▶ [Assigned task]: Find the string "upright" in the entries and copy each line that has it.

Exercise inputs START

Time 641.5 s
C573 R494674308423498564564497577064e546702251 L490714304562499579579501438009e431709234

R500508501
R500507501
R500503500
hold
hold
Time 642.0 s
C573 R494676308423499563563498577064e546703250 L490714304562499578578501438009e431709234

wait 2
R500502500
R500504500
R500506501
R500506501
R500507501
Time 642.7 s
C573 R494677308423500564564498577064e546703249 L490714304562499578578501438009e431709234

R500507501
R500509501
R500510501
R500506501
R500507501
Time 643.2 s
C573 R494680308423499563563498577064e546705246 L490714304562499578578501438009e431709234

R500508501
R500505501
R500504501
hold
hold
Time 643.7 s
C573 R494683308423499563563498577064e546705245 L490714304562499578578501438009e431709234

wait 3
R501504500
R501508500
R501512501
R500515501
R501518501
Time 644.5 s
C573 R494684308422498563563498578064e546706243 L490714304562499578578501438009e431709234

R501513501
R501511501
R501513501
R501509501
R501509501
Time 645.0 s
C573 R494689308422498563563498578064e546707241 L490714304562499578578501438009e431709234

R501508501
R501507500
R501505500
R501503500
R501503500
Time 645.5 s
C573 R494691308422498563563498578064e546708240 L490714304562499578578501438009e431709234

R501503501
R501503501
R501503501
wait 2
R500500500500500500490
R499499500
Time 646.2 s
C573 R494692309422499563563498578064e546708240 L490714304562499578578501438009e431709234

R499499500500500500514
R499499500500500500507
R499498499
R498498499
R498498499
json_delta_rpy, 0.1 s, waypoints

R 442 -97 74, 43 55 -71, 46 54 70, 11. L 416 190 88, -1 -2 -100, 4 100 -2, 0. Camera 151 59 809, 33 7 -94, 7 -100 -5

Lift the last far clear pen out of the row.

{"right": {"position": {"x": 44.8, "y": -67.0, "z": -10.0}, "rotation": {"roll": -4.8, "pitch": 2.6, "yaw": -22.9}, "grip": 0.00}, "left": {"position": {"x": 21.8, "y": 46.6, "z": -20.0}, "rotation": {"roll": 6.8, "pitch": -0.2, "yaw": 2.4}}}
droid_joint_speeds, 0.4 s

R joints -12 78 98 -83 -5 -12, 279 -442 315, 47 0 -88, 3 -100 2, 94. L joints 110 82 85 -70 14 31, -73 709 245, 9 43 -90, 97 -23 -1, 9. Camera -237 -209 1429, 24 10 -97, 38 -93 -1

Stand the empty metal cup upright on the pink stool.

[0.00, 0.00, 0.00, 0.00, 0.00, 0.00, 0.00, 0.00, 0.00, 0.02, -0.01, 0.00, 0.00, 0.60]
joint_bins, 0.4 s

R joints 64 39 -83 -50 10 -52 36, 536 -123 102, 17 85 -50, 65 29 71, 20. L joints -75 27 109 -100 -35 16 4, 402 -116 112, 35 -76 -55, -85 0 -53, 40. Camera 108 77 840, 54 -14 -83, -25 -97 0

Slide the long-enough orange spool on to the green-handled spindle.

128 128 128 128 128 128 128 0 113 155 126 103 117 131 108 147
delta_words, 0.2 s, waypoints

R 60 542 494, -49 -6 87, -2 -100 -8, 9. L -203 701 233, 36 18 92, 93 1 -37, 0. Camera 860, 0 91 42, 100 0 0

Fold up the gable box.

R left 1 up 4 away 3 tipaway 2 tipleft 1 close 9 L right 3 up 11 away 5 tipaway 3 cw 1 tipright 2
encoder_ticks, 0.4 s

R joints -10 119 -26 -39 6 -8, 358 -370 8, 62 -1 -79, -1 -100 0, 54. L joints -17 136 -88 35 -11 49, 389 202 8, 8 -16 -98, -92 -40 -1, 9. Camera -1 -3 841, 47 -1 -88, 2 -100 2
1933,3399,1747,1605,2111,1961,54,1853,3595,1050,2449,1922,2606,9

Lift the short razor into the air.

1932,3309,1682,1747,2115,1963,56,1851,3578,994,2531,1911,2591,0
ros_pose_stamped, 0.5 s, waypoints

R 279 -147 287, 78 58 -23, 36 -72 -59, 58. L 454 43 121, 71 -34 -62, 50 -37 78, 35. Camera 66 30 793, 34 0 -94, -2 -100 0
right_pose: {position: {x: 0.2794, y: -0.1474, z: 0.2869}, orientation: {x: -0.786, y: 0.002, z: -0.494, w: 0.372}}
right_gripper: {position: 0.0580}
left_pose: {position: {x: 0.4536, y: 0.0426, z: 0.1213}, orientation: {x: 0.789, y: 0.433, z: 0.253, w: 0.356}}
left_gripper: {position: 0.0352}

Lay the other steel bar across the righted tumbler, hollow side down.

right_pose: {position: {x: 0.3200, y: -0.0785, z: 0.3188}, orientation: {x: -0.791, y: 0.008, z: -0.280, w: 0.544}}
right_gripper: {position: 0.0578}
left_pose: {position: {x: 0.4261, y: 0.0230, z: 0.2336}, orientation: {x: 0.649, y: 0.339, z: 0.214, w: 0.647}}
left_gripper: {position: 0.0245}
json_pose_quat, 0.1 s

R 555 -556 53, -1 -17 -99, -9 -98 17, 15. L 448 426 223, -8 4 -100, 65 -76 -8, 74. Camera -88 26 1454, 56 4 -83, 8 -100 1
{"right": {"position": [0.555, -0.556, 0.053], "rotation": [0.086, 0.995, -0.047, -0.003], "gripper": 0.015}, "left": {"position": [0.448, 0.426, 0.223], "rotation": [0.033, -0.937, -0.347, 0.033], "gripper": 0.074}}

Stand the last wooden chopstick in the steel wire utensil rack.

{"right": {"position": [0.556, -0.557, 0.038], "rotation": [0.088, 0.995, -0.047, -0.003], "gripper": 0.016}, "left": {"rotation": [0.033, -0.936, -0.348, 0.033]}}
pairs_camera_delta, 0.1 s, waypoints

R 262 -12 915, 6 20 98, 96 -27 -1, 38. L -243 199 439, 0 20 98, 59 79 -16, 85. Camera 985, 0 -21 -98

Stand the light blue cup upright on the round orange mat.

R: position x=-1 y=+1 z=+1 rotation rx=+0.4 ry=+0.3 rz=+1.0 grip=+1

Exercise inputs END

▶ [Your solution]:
Stand the empty metal cup upright on the pink stool.
Stand the light blue cup upright on the round orange mat.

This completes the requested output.